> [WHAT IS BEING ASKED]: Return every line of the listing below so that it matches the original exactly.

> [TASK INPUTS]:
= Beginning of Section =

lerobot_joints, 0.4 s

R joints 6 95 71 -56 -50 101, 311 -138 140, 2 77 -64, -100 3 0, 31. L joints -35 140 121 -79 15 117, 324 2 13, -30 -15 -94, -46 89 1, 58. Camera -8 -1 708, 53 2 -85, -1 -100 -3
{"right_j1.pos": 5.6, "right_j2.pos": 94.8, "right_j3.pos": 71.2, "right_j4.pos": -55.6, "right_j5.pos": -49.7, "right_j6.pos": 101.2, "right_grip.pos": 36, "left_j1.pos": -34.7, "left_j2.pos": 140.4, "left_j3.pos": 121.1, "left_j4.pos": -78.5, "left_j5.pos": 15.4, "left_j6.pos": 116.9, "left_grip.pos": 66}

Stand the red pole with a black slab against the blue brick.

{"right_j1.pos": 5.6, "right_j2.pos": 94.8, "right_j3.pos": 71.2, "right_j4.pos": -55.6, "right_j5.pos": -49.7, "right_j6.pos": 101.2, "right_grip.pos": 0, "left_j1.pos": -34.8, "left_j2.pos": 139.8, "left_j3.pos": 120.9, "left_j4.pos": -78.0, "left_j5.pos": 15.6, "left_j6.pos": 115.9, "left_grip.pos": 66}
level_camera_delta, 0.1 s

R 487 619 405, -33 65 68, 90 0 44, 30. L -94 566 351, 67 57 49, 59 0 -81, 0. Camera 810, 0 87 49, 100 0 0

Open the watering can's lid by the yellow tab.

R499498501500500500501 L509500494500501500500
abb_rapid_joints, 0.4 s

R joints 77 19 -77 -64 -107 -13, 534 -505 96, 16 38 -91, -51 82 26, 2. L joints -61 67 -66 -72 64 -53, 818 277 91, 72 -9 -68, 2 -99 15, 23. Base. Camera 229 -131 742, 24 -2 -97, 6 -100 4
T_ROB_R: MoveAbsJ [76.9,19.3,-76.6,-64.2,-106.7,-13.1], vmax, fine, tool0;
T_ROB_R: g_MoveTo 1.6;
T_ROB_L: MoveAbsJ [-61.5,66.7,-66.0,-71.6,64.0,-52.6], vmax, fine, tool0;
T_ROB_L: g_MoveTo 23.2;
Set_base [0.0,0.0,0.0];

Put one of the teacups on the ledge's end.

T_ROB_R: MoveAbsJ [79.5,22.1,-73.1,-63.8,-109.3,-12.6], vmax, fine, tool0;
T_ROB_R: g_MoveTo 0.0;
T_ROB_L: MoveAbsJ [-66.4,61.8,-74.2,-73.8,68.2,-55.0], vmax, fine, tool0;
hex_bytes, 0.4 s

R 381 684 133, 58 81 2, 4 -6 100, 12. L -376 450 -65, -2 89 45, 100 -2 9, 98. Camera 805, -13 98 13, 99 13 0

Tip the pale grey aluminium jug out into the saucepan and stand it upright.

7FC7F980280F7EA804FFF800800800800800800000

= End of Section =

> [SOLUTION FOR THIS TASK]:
lerobot_joints, 0.4 s

R joints 6 95 71 -56 -50 101, 311 -138 140, 2 77 -64, -100 3 0, 31. L joints -35 140 121 -79 15 117, 324 2 13, -30 -15 -94, -46 89 1, 58. Camera -8 -1 708, 53 2 -85, -1 -100 -3
{"right_j1.pos": 5.6, "right_j2.pos": 94.8, "right_j3.pos": 71.2, "right_j4.pos": -55.6, "right_j5.pos": -49.7, "right_j6.pos": 101.2, "right_grip.pos": 36, "left_j1.pos": -34.7, "left_j2.pos": 140.4, "left_j3.pos": 121.1, "left_j4.pos": -78.5, "left_j5.pos": 15.4, "left_j6.pos": 116.9, "left_grip.pos": 66}

Stand the red pole with a black slab against the blue brick.

{"right_j1.pos": 5.6, "right_j2.pos": 94.8, "right_j3.pos": 71.2, "right_j4.pos": -55.6, "right_j5.pos": -49.7, "right_j6.pos": 101.2, "right_grip.pos": 0, "left_j1.pos": -34.8, "left_j2.pos": 139.8, "left_j3.pos": 120.9, "left_j4.pos": -78.0, "left_j5.pos": 15.6, "left_j6.pos": 115.9, "left_grip.pos": 66}
level_camera_delta, 0.1 s

R 487 619 405, -33 65 68, 90 0 44, 30. L -94 566 351, 67 57 49, 59 0 -81, 0. Camera 810, 0 87 49, 100 0 0

Open the watering can's lid by the yellow tab.

R499498501500500500501 L509500494500501500500
abb_rapid_joints, 0.4 s

R joints 77 19 -77 -64 -107 -13, 534 -505 96, 16 38 -91, -51 82 26, 2. L joints -61 67 -66 -72 64 -53, 818 277 91, 72 -9 -68, 2 -99 15, 23. Base. Camera 229 -131 742, 24 -2 -97, 6 -100 4
T_ROB_R: MoveAbsJ [76.9,19.3,-76.6,-64.2,-106.7,-13.1], vmax, fine, tool0;
T_ROB_R: g_MoveTo 1.6;
T_ROB_L: MoveAbsJ [-61.5,66.7,-66.0,-71.6,64.0,-52.6], vmax, fine, tool0;
T_ROB_L: g_MoveTo 23.2;
Set_base [0.0,0.0,0.0];

Put one of the teacups on the ledge's end.

T_ROB_R: MoveAbsJ [79.5,22.1,-73.1,-63.8,-109.3,-12.6], vmax, fine, tool0;
T_ROB_R: g_MoveTo 0.0;
T_ROB_L: MoveAbsJ [-66.4,61.8,-74.2,-73.8,68.2,-55.0], vmax, fine, tool0;
hex_bytes, 0.4 s

R 381 684 133, 58 81 2, 4 -6 100, 12. L -376 450 -65, -2 89 45, 100 -2 9, 98. Camera 805, -13 98 13, 99 13 0

Tip the pale grey aluminium jug out into the saucepan and stand it upright.

7FC7F980280F7EA804FFF800800800800800800000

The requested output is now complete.